The steady growth in official reserves has come to a halt over the past month, leading to murmurs offshore that the CBN might change its unconventional fx policies. Reserves peaked at US$47.87bn on 10 May and have since declined by US$440m. The naira briefly gave up some ground at NAFEX and on the parallel market. Several offshore portfolio investors exited the market, some of whom we hear have since returned, and sabotage of oil pipelines may have been a factor. However, the CBN has played the role expected of it by meeting fx demand at its windows.
- More wobbles are to be expected, triggered by the normalization of US monetary policy, geopolitical scares emanating from the White House (or elsewhere) and, less likely, a downward spiral in the crude oil price.
- We see the spot price of Bonny Light averaging US$68/b this year and closing 2018 at US$71/b. If we have to revise our forecast, we suspect that it will be northwards. This acknowledges the possibility that Gulf members of OPEC and Russia will achieve a dilution of the accord on output restraint.

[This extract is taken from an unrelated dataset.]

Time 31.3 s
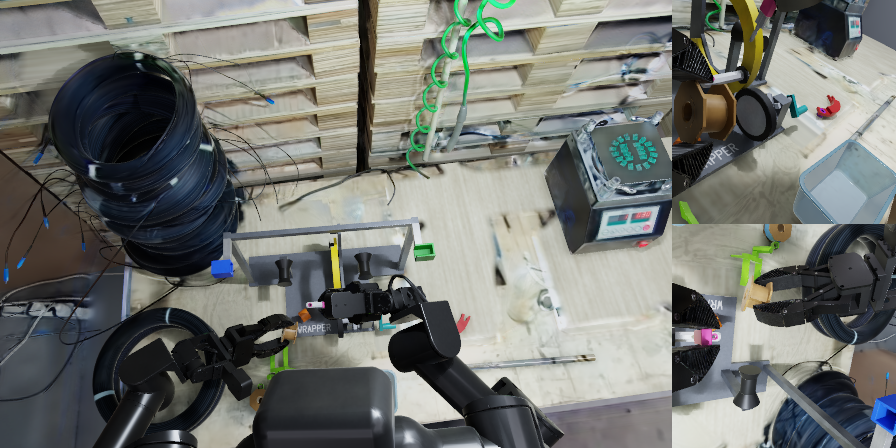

- There are different ways of measuring official reserves. If we take the international liquidity position, as favoured by the South African Reserve Bank (Good Morning Nigeria, 08 June 2018), we would add gold and SDR holdings to the CBN’s figure, and deduct swap transactions and Eurobond issuance. This would trim reserves to, say, US$37bn to US$39bn, which would still amount to a healthy fiscal buffer by almost all criteria.
Sources: CBN; FBNQuest Capital Research
- Other reasons to expect continuity in the CBN’s fx policies should be restated: supportive monetary policy; the CBN’s reservations about fully market-determined practices; the views held in and around the presidency; the fact that the preferential rate suits the FGN in certain respects; and the negligible domestic pressure for change.